If you really want to extract the code line by line, tokenize it:
pointer tok = wcstok(bstrHtml, L"\n") ' defined in string.inc and wchar.inc
while (tok)
*<WSTRING>tok is the first/next line
tok = wcstok(0, L"\n")
wend
But note that <tok> may point to a string of any length. Do not copy it to normal wstring variables, do not PRINT it if LEN returns 16KB or more.
Note2: wcstok will modify the string pointed to by bstrHtml.
Thanks for the replies,
The strange thing is when I add the code posted it works on browser_test example but NOT on the browser_test2 example?

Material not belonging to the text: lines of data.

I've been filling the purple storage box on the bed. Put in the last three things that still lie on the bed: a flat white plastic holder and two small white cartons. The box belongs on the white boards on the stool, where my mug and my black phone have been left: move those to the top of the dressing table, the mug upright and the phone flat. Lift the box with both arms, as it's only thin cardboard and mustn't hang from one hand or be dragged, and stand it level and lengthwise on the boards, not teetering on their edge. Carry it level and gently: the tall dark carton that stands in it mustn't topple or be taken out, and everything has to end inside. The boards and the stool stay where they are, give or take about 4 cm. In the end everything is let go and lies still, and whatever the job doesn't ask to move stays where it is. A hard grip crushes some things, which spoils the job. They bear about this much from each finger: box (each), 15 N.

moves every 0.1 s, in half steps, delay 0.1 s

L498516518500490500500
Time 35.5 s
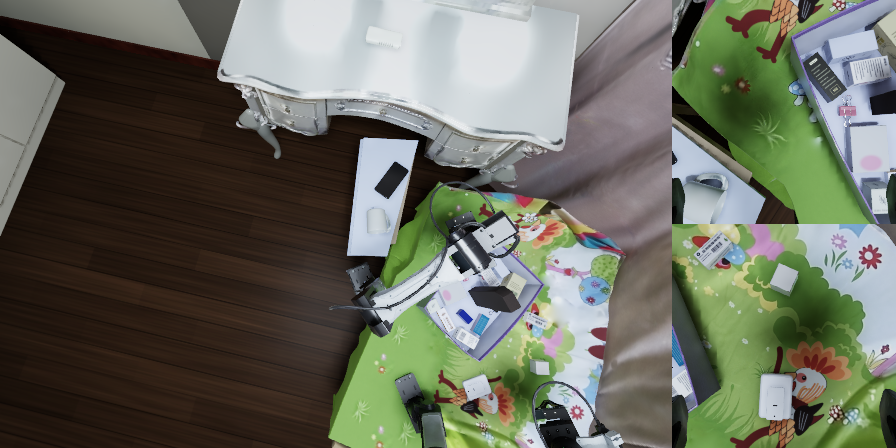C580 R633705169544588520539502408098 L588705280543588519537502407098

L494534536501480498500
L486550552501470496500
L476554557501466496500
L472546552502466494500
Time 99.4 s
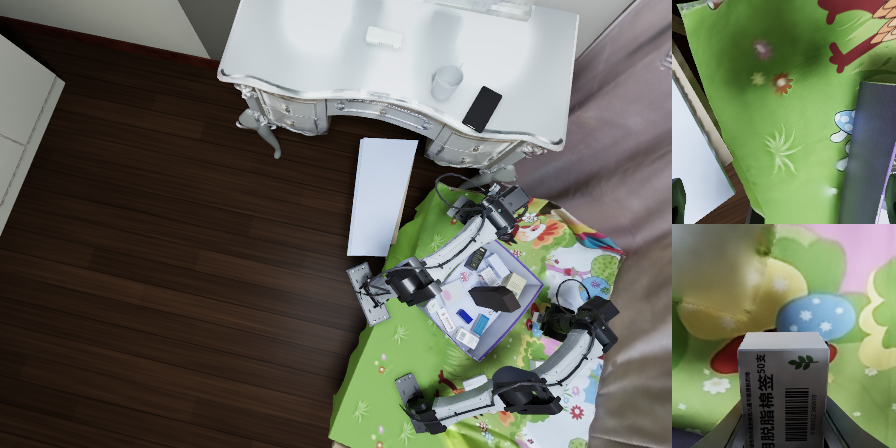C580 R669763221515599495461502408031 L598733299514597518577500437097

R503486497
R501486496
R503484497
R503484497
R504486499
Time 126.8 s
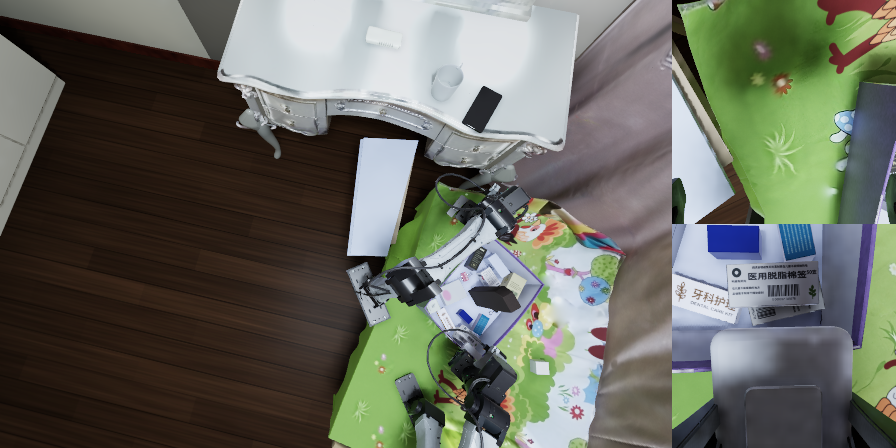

I get the following compile errors
Compiling...
browser_test2.iwb
File: C:\2\projects\browser_test2.iwb (316) Error: Undefined variable cont
File: C:\2\projects\browser_test2.iwb (316) Error: FUNCTION (GetPropA): invalid type in parameter 1 (typeOpr)
File: C:\2\projects\browser_test2.iwb (316) Error: Cannot assign none to pointer
Error(s) in compiling C:\2\projects\browser_test2.iwb
It's complaining about this line
pointer p = GetPropA(cont.hWnd, "BROWSER")
Any ideas on how I can fix this?
Thanks very much,
Andy.
The browser_test2.iwb example is a multi-browser program. Global window variables have been moved to a linked list g_list.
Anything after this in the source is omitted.